Use plain language- judgment should be easy to read. The use of plains, everyday language helps to achieve this. Unless there is a need for it, technical language and legal jargon should be avoided.

Simplify paragraph and sentence structure and composition – in composing judgment careful through should be given to both paragraph and sentences structure and composition.

Paragraph can also vary in length, from as short as one Sentences, too many sentences.

Using paragraph heading and sub-headings- it is increasingly common to see a numbered paragraph in judgments, and for heading and sub-heading to be used. Using heading or sub-headings is also helpful to those seeking to find a particular part of a judgment. Use the active rather than passive voice.
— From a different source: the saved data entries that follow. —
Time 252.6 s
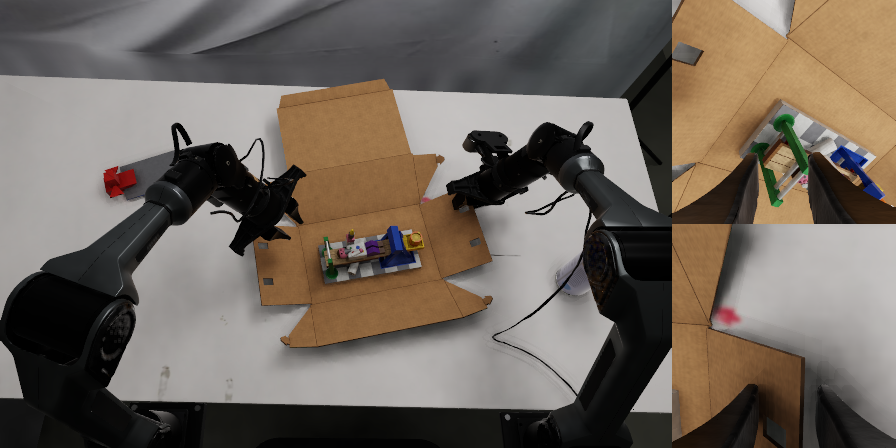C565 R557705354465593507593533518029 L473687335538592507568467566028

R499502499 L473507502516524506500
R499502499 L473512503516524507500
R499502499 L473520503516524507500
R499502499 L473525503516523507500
Avoid Latin expressions, redundancy and legalese- although a judgment is a legal decision, resorting to formal language, including Latin phrases or expressions, should be avoided, unless there is a good reason to use such language or phrases. Some Latin expressions have become part of everyday language and their use cannot be avoided, forex- affidavit, quorum, etc. by writing clearly and concisely, the subject matter being discussed should be apparent, without resort to these expressions. It is tempting to explain the reasons for a decision by references to the complicated nature of the proceeding or the issues to be resolved. Judges must carefully consider the evidence and the competing submissions made on behalf of the parties.
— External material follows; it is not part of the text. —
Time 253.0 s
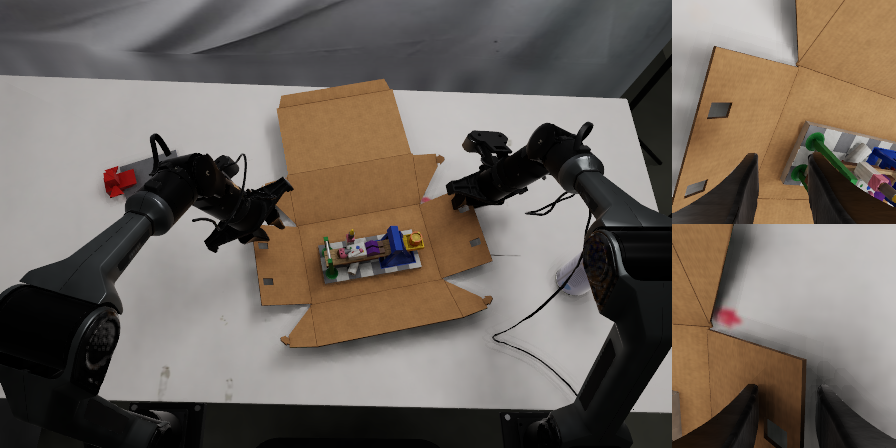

It is commonly said that there is no such thing a good writer, there is only good rewriting. Preparing a draft judgment is hard work. But the hardest work begins when the draft judgment is finished. Good editing ensures that a judgment is lucid, thorough, coherent, concise and has transparent reasoning. It identifies flaws, such as the use of discriminatory language. Of course, time is a factor in determining how much editing is possible. But even when a decision must be delivered urgently, some editing is still required, especially to ensure that the decision covers all the issues raised for determination .the more a judgment is edited or revised, better it will be, within reason.


For most judges, preparing judgments is the most demanding, challenging and even part of judicial life. But with the clarity that flows from sound structure and style, the writing process is likely to be more streamlined and judgments are likely to be shorter. For time-poor judges, with the pressure of case upon case, it is an attractive spin-off that judgments which are easier to read are likely to be easier to write.